Use of multi-target CT AI may improve early detection of significant findings, speed up reporting, and optimize resource use—critical for systems facing radiologist shortages. Such deployment could enhance population-level outcomes and reduce costs from delayed diagnoses, but requires careful monitoring of error profiles, protocol harmonization, and adherence to evidence-based standards to ensure equitable, safe benefits.

4.3. Future directions

Perform multi-center replication with protocol-aware validation to ensure robustness across scanners and acquisition techniques;

Explore operating point calibration or task-specific thresholds to optimize the FP–FN balance;

Develop targeted refinements for small solid-organ lesions, parenchymal textures, and urolithiasis detection;

Investigate workflow integration strategies, including triage, double reading, or AI-assisted decision support, to translate performance gains into clinical benefit.

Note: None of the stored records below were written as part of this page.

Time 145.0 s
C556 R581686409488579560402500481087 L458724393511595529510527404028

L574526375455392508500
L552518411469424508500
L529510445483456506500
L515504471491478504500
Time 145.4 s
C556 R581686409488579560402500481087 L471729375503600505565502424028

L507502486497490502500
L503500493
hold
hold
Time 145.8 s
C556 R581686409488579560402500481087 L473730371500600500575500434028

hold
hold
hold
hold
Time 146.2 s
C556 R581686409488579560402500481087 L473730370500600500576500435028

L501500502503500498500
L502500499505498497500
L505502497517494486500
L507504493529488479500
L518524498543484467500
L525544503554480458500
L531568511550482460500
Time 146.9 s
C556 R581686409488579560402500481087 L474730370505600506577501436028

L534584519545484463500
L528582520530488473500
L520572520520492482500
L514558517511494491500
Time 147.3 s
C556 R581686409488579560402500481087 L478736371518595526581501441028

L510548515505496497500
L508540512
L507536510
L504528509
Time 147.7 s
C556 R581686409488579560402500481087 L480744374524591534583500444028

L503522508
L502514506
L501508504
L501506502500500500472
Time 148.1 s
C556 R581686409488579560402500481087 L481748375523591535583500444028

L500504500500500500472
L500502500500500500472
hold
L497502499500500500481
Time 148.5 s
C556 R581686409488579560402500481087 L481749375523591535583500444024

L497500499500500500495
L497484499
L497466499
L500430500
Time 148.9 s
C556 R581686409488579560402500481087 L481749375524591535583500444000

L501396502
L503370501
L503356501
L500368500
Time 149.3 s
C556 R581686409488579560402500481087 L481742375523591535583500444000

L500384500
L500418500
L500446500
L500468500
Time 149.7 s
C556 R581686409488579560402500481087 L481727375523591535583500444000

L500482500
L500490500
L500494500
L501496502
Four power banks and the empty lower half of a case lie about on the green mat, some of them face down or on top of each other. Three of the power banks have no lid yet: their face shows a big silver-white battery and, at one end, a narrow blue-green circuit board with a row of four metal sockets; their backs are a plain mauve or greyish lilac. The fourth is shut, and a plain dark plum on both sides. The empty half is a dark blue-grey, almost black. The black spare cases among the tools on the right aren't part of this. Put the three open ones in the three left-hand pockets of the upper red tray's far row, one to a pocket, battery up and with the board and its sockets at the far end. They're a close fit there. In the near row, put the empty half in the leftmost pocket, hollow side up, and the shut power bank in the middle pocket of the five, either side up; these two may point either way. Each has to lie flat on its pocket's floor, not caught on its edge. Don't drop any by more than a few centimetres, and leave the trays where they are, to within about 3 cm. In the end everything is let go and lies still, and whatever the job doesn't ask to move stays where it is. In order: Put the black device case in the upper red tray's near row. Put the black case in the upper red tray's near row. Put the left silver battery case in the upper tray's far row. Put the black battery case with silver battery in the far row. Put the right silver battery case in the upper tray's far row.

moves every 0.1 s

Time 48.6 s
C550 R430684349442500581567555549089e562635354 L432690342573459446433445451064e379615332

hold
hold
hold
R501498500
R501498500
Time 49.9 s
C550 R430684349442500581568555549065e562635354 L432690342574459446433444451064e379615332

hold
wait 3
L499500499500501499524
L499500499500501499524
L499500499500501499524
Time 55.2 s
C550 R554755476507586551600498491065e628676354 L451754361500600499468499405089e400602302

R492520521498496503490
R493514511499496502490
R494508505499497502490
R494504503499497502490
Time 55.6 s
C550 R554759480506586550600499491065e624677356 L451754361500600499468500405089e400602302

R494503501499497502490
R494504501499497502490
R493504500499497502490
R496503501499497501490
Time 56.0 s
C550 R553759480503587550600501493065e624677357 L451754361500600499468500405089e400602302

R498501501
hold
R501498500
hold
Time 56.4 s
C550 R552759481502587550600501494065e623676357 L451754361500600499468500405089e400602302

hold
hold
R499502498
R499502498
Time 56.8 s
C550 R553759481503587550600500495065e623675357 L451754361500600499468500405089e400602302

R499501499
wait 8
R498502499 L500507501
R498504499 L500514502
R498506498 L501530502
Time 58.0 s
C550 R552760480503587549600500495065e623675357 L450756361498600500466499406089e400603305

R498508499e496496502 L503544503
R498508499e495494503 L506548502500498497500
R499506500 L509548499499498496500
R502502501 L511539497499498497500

Evaluate the economic and public health impact of multi-target AI deployment, including cost-effectiveness analyses, resource allocation, and potential reductions in population-level morbidity and healthcare expenditures.

5. Conclusions

A clinically deployed multi-target AI service demonstrated high diagnostic accuracy on chest and abdominal CT across 16 predefined features, outperforming individual radiologists on several vascular, osseous, and morphometric targets while underperforming on urolithiasis and small solid-organ lesions. Clinically important AI errors were rare and predominantly involved missed focal lesions. These findings support the use of multi-target AI as a complementary second reader, provided protocol alignment is ensured and error profiles are prospectively monitored. Future multi-center validations and workflow studies are warranted to confirm generalizability and define optimal integration strategies in routine practice.